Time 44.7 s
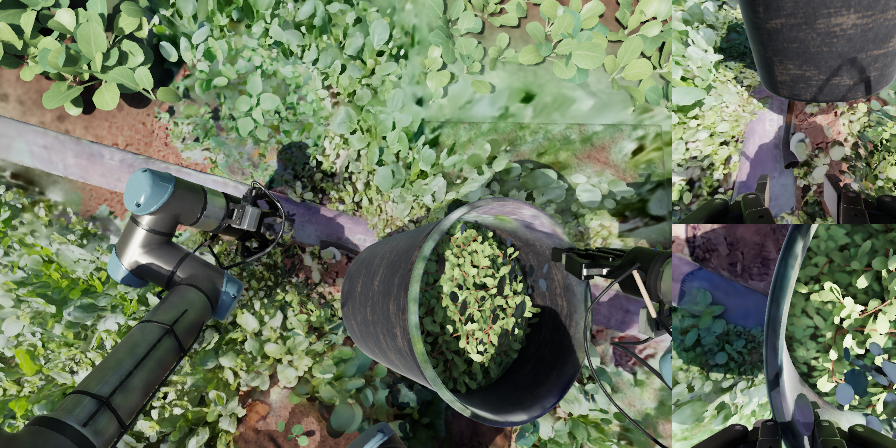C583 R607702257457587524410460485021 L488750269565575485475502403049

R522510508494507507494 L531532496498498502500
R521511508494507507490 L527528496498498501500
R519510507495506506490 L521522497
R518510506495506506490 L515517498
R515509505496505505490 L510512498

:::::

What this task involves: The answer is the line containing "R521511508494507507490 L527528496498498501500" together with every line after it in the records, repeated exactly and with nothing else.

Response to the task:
R521511508494507507490 L527528496498498501500
R519510507495506506490 L521522497
R518510506495506506490 L515517498
R515509505496505505490 L510512498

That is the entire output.